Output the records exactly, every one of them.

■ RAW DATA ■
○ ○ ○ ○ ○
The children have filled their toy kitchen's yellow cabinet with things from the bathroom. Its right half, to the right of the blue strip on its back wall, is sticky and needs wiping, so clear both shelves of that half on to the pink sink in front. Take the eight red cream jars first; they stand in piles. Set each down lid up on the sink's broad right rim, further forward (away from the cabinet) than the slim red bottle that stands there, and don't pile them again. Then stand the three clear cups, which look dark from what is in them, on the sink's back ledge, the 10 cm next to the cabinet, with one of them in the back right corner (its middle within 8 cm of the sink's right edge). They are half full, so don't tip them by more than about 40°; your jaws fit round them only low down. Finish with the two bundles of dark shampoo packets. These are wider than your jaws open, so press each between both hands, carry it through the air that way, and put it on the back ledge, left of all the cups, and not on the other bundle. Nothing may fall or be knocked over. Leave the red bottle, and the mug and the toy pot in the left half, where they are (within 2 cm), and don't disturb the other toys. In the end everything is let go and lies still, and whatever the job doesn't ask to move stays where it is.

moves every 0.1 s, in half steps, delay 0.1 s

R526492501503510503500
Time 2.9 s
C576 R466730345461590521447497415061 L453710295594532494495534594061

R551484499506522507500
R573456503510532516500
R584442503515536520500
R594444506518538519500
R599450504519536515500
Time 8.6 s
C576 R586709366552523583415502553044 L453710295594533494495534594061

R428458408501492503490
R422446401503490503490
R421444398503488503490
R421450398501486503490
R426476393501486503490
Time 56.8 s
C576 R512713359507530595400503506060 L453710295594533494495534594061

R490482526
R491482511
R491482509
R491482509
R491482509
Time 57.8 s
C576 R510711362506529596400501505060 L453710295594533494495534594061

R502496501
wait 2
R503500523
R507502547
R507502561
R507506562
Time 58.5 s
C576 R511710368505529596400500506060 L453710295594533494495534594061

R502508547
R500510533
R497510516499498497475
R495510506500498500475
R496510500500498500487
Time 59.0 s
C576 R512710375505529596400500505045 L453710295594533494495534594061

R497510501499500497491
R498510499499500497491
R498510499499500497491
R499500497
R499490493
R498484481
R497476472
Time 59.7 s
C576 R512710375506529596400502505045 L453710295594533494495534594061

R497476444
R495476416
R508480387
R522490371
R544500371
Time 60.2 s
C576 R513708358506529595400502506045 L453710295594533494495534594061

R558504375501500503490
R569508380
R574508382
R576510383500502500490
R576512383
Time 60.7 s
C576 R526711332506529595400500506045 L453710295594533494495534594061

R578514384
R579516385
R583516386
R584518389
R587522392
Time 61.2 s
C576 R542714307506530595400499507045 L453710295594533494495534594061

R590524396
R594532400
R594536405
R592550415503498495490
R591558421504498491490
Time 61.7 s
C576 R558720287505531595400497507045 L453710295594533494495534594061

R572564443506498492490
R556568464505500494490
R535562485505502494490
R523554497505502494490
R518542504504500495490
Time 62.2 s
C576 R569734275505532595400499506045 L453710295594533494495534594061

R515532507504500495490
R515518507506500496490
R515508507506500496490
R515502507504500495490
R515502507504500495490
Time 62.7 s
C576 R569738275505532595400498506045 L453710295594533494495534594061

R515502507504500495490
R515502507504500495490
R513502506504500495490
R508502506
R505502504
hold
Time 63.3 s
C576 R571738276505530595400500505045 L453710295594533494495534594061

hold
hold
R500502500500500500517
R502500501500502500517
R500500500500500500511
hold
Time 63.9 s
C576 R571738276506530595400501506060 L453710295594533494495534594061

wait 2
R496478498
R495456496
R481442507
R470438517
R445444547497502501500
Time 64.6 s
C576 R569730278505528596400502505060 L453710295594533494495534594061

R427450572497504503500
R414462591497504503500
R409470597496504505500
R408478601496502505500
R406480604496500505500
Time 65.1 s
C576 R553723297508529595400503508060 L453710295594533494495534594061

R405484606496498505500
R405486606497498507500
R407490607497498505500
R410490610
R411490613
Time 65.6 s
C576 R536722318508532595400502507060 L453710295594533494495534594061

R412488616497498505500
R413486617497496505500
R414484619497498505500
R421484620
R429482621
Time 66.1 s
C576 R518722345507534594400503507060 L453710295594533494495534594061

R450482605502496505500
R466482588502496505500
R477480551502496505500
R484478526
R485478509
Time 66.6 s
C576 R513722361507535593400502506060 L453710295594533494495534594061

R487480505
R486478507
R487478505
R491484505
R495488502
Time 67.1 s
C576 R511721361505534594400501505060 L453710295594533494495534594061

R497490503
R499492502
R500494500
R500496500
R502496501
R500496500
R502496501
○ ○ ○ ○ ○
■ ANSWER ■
The children have filled their toy kitchen's yellow cabinet with things from the bathroom. Its right half, to the right of the blue strip on its back wall, is sticky and needs wiping, so clear both shelves of that half on to the pink sink in front. Take the eight red cream jars first; they stand in piles. Set each down lid up on the sink's broad right rim, further forward (away from the cabinet) than the slim red bottle that stands there, and don't pile them again. Then stand the three clear cups, which look dark from what is in them, on the sink's back ledge, the 10 cm next to the cabinet, with one of them in the back right corner (its middle within 8 cm of the sink's right edge). They are half full, so don't tip them by more than about 40°; your jaws fit round them only low down. Finish with the two bundles of dark shampoo packets. These are wider than your jaws open, so press each between both hands, carry it through the air that way, and put it on the back ledge, left of all the cups, and not on the other bundle. Nothing may fall or be knocked over. Leave the red bottle, and the mug and the toy pot in the left half, where they are (within 2 cm), and don't disturb the other toys. In the end everything is let go and lies still, and whatever the job doesn't ask to move stays where it is.

moves every 0.1 s, in half steps, delay 0.1 s

R526492501503510503500
Time 2.9 s
C576 R466730345461590521447497415061 L453710295594532494495534594061

R551484499506522507500
R573456503510532516500
R584442503515536520500
R594444506518538519500
R599450504519536515500
Time 8.6 s
C576 R586709366552523583415502553044 L453710295594533494495534594061

R428458408501492503490
R422446401503490503490
R421444398503488503490
R421450398501486503490
R426476393501486503490
Time 56.8 s
C576 R512713359507530595400503506060 L453710295594533494495534594061

R490482526
R491482511
R491482509
R491482509
R491482509
Time 57.8 s
C576 R510711362506529596400501505060 L453710295594533494495534594061

R502496501
wait 2
R503500523
R507502547
R507502561
R507506562
Time 58.5 s
C576 R511710368505529596400500506060 L453710295594533494495534594061

R502508547
R500510533
R497510516499498497475
R495510506500498500475
R496510500500498500487
Time 59.0 s
C576 R512710375505529596400500505045 L453710295594533494495534594061

R497510501499500497491
R498510499499500497491
R498510499499500497491
R499500497
R499490493
R498484481
R497476472
Time 59.7 s
C576 R512710375506529596400502505045 L453710295594533494495534594061

R497476444
R495476416
R508480387
R522490371
R544500371
Time 60.2 s
C576 R513708358506529595400502506045 L453710295594533494495534594061

R558504375501500503490
R569508380
R574508382
R576510383500502500490
R576512383
Time 60.7 s
C576 R526711332506529595400500506045 L453710295594533494495534594061

R578514384
R579516385
R583516386
R584518389
R587522392
Time 61.2 s
C576 R542714307506530595400499507045 L453710295594533494495534594061

R590524396
R594532400
R594536405
R592550415503498495490
R591558421504498491490
Time 61.7 s
C576 R558720287505531595400497507045 L453710295594533494495534594061

R572564443506498492490
R556568464505500494490
R535562485505502494490
R523554497505502494490
R518542504504500495490
Time 62.2 s
C576 R569734275505532595400499506045 L453710295594533494495534594061

R515532507504500495490
R515518507506500496490
R515508507506500496490
R515502507504500495490
R515502507504500495490
Time 62.7 s
C576 R569738275505532595400498506045 L453710295594533494495534594061

R515502507504500495490
R515502507504500495490
R513502506504500495490
R508502506
R505502504
hold
Time 63.3 s
C576 R571738276505530595400500505045 L453710295594533494495534594061

hold
hold
R500502500500500500517
R502500501500502500517
R500500500500500500511
hold
Time 63.9 s
C576 R571738276506530595400501506060 L453710295594533494495534594061

wait 2
R496478498
R495456496
R481442507
R470438517
R445444547497502501500
Time 64.6 s
C576 R569730278505528596400502505060 L453710295594533494495534594061

R427450572497504503500
R414462591497504503500
R409470597496504505500
R408478601496502505500
R406480604496500505500
Time 65.1 s
C576 R553723297508529595400503508060 L453710295594533494495534594061

R405484606496498505500
R405486606497498507500
R407490607497498505500
R410490610
R411490613
Time 65.6 s
C576 R536722318508532595400502507060 L453710295594533494495534594061

R412488616497498505500
R413486617497496505500
R414484619497498505500
R421484620
R429482621
Time 66.1 s
C576 R518722345507534594400503507060 L453710295594533494495534594061

R450482605502496505500
R466482588502496505500
R477480551502496505500
R484478526
R485478509
Time 66.6 s
C576 R513722361507535593400502506060 L453710295594533494495534594061

R487480505
R486478507
R487478505
R491484505
R495488502
Time 67.1 s
C576 R511721361505534594400501505060 L453710295594533494495534594061

R497490503
R499492502
R500494500
R500496500
R502496501
R500496500
R502496501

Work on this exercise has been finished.